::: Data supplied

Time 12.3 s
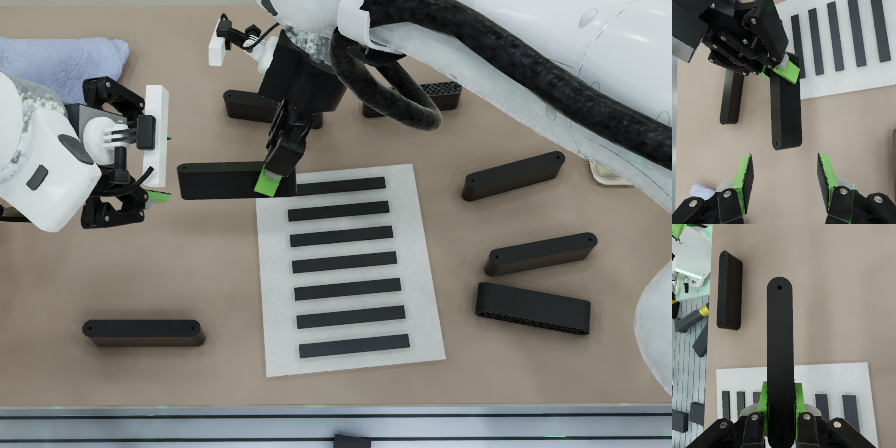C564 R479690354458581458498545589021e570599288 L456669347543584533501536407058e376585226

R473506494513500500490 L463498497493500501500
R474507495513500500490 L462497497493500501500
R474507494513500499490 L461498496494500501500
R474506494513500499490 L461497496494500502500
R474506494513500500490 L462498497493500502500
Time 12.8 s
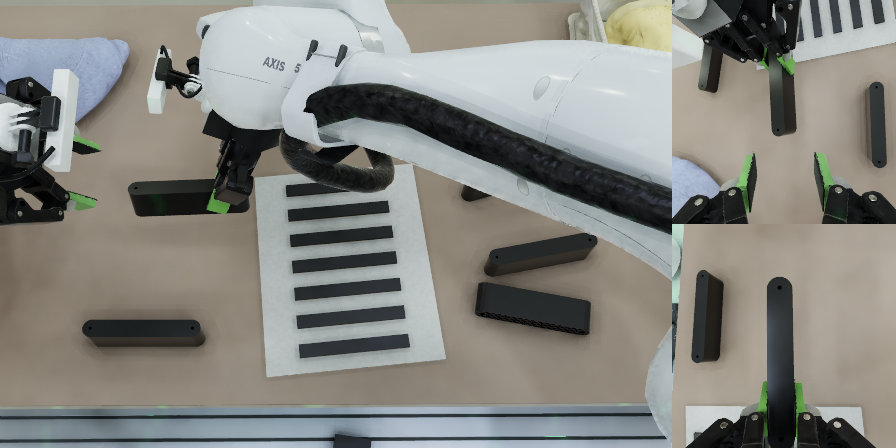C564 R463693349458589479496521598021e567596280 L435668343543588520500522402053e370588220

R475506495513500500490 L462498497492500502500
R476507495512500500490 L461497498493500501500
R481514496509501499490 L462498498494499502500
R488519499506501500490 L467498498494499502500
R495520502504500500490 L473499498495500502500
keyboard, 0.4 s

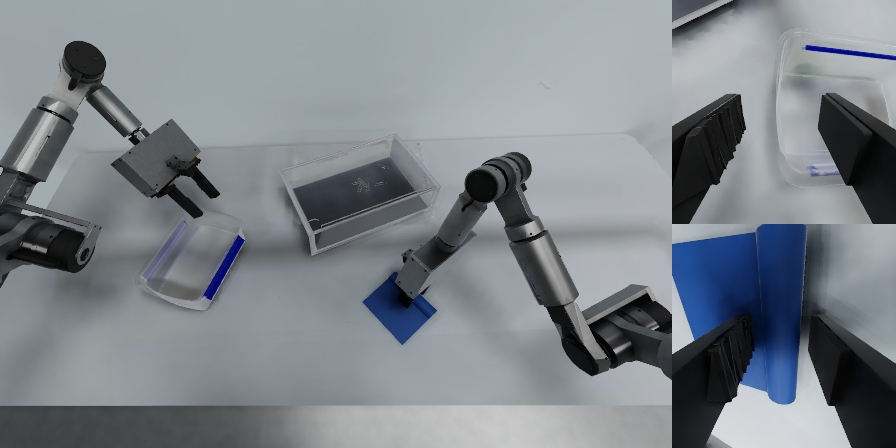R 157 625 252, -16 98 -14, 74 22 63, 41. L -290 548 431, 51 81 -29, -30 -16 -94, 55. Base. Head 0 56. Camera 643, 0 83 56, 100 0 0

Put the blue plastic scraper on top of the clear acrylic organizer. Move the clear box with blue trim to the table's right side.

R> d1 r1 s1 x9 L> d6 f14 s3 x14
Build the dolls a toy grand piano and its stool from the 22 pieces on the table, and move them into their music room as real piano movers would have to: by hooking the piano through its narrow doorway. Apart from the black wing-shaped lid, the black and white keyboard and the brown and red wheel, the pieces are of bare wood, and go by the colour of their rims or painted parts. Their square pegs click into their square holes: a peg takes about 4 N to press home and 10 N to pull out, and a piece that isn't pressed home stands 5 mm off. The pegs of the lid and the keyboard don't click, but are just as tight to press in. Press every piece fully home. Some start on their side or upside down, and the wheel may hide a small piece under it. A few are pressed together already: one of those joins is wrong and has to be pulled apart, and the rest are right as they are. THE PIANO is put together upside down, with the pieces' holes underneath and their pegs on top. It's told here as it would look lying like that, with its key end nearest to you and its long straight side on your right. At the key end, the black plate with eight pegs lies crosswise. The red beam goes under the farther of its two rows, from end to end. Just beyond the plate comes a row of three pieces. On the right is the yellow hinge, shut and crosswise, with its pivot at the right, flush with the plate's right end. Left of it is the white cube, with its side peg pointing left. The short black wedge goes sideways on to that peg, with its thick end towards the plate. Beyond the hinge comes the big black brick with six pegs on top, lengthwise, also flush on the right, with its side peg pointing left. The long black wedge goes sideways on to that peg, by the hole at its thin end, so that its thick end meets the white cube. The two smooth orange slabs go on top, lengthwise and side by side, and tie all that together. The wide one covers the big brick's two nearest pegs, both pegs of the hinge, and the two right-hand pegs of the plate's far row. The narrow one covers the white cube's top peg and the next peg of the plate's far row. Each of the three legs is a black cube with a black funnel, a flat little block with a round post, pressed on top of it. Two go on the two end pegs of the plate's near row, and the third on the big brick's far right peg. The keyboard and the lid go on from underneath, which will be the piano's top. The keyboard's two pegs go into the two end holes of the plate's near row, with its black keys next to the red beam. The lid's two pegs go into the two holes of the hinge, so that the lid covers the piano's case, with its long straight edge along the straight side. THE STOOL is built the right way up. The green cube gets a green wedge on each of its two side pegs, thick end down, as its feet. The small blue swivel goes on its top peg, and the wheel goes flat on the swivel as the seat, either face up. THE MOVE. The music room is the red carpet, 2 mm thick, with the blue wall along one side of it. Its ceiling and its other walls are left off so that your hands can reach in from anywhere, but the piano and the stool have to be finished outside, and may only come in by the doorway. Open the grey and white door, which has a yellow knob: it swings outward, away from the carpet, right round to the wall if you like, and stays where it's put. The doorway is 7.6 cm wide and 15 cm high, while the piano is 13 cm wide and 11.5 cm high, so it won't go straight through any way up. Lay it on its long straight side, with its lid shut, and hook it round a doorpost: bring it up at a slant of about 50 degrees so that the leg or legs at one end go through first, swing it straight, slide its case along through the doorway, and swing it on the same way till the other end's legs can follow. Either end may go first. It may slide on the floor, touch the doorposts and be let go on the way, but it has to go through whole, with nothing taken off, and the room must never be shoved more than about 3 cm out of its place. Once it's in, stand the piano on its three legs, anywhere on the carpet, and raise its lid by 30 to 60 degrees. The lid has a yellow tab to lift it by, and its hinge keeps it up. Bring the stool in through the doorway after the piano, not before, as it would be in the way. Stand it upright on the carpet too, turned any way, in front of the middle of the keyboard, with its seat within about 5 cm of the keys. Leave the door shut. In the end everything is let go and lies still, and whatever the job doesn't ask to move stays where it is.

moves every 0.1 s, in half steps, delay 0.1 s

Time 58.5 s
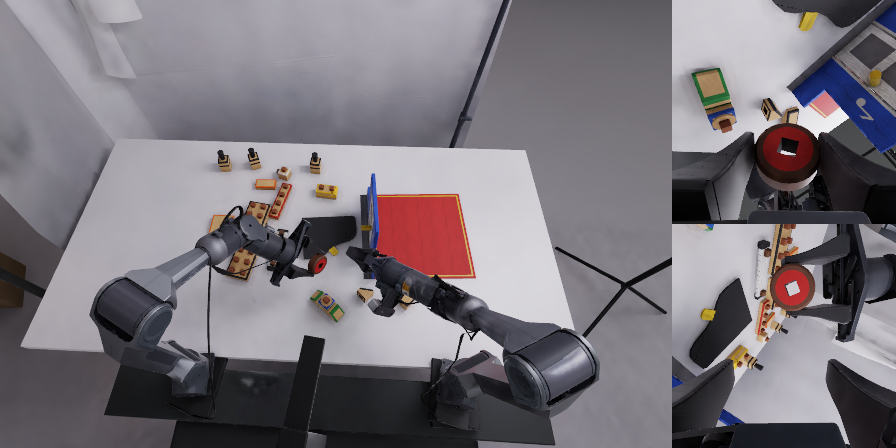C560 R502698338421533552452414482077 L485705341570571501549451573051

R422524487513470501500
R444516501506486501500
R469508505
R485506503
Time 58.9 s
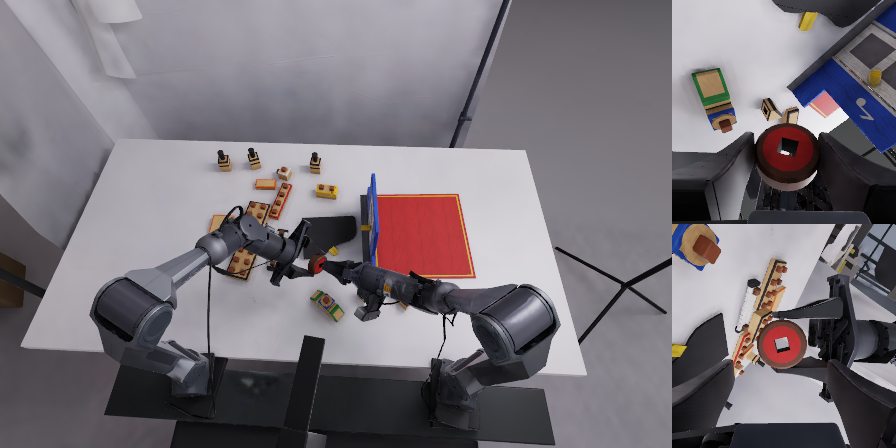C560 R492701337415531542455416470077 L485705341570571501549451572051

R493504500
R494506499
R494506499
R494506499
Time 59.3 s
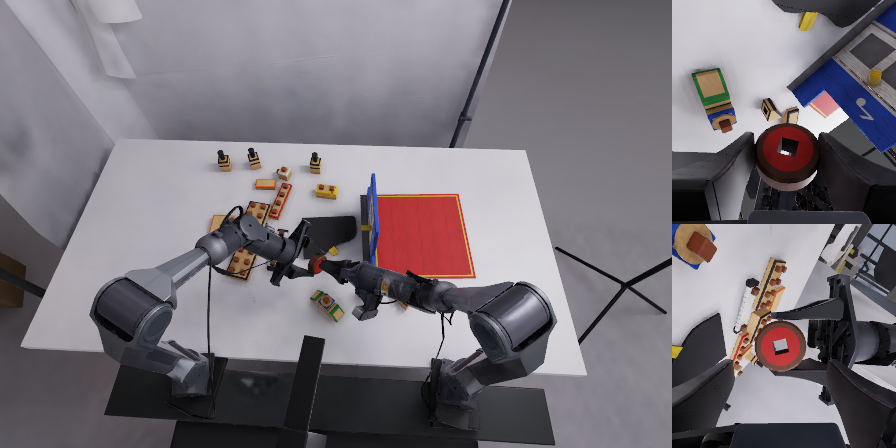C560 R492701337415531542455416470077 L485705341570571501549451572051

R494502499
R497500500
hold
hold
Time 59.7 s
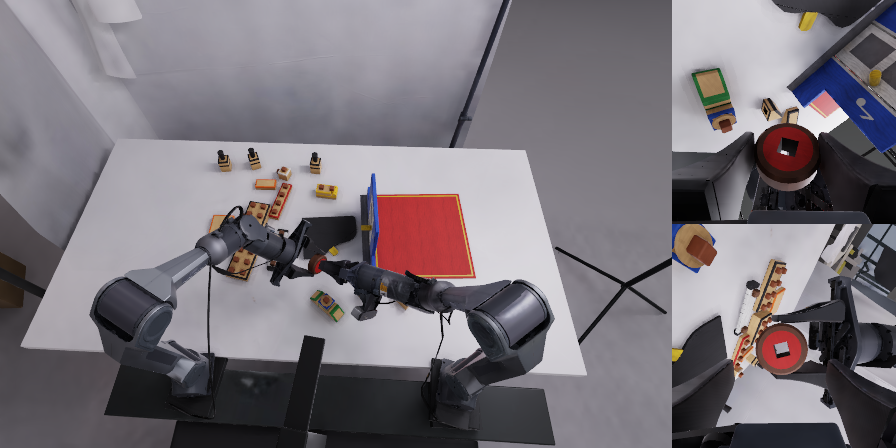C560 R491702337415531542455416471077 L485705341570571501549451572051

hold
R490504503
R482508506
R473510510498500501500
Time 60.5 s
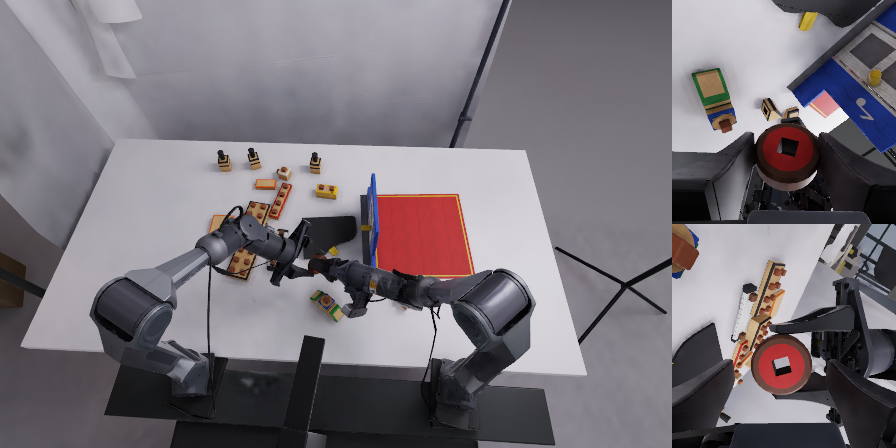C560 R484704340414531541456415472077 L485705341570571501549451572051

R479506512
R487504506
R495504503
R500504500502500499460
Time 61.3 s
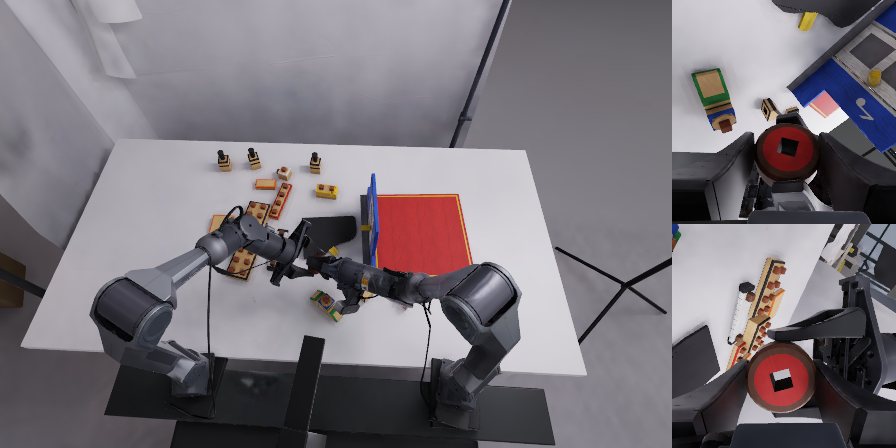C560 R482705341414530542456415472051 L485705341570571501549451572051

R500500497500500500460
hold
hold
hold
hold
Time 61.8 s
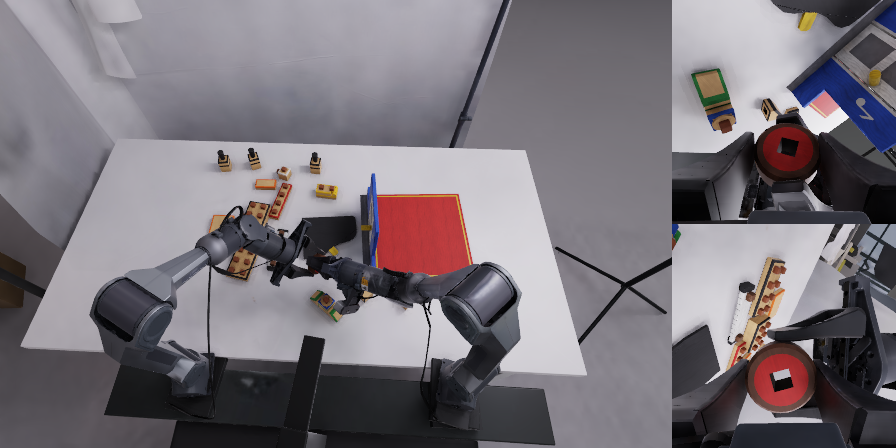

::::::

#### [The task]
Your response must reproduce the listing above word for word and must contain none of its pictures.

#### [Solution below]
Time 12.3 s
C564 R479690354458581458498545589021e570599288 L456669347543584533501536407058e376585226

R473506494513500500490 L463498497493500501500
R474507495513500500490 L462497497493500501500
R474507494513500499490 L461498496494500501500
R474506494513500499490 L461497496494500502500
R474506494513500500490 L462498497493500502500
Time 12.8 s
C564 R463693349458589479496521598021e567596280 L435668343543588520500522402053e370588220

R475506495513500500490 L462498497492500502500
R476507495512500500490 L461497498493500501500
R481514496509501499490 L462498498494499502500
R488519499506501500490 L467498498494499502500
R495520502504500500490 L473499498495500502500
keyboard, 0.4 s

R 157 625 252, -16 98 -14, 74 22 63, 41. L -290 548 431, 51 81 -29, -30 -16 -94, 55. Base. Head 0 56. Camera 643, 0 83 56, 100 0 0

Put the blue plastic scraper on top of the clear acrylic organizer. Move the clear box with blue trim to the table's right side.

R> d1 r1 s1 x9 L> d6 f14 s3 x14
Build the dolls a toy grand piano and its stool from the 22 pieces on the table, and move them into their music room as real piano movers would have to: by hooking the piano through its narrow doorway. Apart from the black wing-shaped lid, the black and white keyboard and the brown and red wheel, the pieces are of bare wood, and go by the colour of their rims or painted parts. Their square pegs click into their square holes: a peg takes about 4 N to press home and 10 N to pull out, and a piece that isn't pressed home stands 5 mm off. The pegs of the lid and the keyboard don't click, but are just as tight to press in. Press every piece fully home. Some start on their side or upside down, and the wheel may hide a small piece under it. A few are pressed together already: one of those joins is wrong and has to be pulled apart, and the rest are right as they are. THE PIANO is put together upside down, with the pieces' holes underneath and their pegs on top. It's told here as it would look lying like that, with its key end nearest to you and its long straight side on your right. At the key end, the black plate with eight pegs lies crosswise. The red beam goes under the farther of its two rows, from end to end. Just beyond the plate comes a row of three pieces. On the right is the yellow hinge, shut and crosswise, with its pivot at the right, flush with the plate's right end. Left of it is the white cube, with its side peg pointing left. The short black wedge goes sideways on to that peg, with its thick end towards the plate. Beyond the hinge comes the big black brick with six pegs on top, lengthwise, also flush on the right, with its side peg pointing left. The long black wedge goes sideways on to that peg, by the hole at its thin end, so that its thick end meets the white cube. The two smooth orange slabs go on top, lengthwise and side by side, and tie all that together. The wide one covers the big brick's two nearest pegs, both pegs of the hinge, and the two right-hand pegs of the plate's far row. The narrow one covers the white cube's top peg and the next peg of the plate's far row. Each of the three legs is a black cube with a black funnel, a flat little block with a round post, pressed on top of it. Two go on the two end pegs of the plate's near row, and the third on the big brick's far right peg. The keyboard and the lid go on from underneath, which will be the piano's top. The keyboard's two pegs go into the two end holes of the plate's near row, with its black keys next to the red beam. The lid's two pegs go into the two holes of the hinge, so that the lid covers the piano's case, with its long straight edge along the straight side. THE STOOL is built the right way up. The green cube gets a green wedge on each of its two side pegs, thick end down, as its feet. The small blue swivel goes on its top peg, and the wheel goes flat on the swivel as the seat, either face up. THE MOVE. The music room is the red carpet, 2 mm thick, with the blue wall along one side of it. Its ceiling and its other walls are left off so that your hands can reach in from anywhere, but the piano and the stool have to be finished outside, and may only come in by the doorway. Open the grey and white door, which has a yellow knob: it swings outward, away from the carpet, right round to the wall if you like, and stays where it's put. The doorway is 7.6 cm wide and 15 cm high, while the piano is 13 cm wide and 11.5 cm high, so it won't go straight through any way up. Lay it on its long straight side, with its lid shut, and hook it round a doorpost: bring it up at a slant of about 50 degrees so that the leg or legs at one end go through first, swing it straight, slide its case along through the doorway, and swing it on the same way till the other end's legs can follow. Either end may go first. It may slide on the floor, touch the doorposts and be let go on the way, but it has to go through whole, with nothing taken off, and the room must never be shoved more than about 3 cm out of its place. Once it's in, stand the piano on its three legs, anywhere on the carpet, and raise its lid by 30 to 60 degrees. The lid has a yellow tab to lift it by, and its hinge keeps it up. Bring the stool in through the doorway after the piano, not before, as it would be in the way. Stand it upright on the carpet too, turned any way, in front of the middle of the keyboard, with its seat within about 5 cm of the keys. Leave the door shut. In the end everything is let go and lies still, and whatever the job doesn't ask to move stays where it is.

moves every 0.1 s, in half steps, delay 0.1 s

Time 58.5 s
C560 R502698338421533552452414482077 L485705341570571501549451573051

R422524487513470501500
R444516501506486501500
R469508505
R485506503
Time 58.9 s
C560 R492701337415531542455416470077 L485705341570571501549451572051

R493504500
R494506499
R494506499
R494506499
Time 59.3 s
C560 R492701337415531542455416470077 L485705341570571501549451572051

R494502499
R497500500
hold
hold
Time 59.7 s
C560 R491702337415531542455416471077 L485705341570571501549451572051

hold
R490504503
R482508506
R473510510498500501500
Time 60.5 s
C560 R484704340414531541456415472077 L485705341570571501549451572051

R479506512
R487504506
R495504503
R500504500502500499460
Time 61.3 s
C560 R482705341414530542456415472051 L485705341570571501549451572051

R500500497500500500460
hold
hold
hold
hold
Time 61.8 s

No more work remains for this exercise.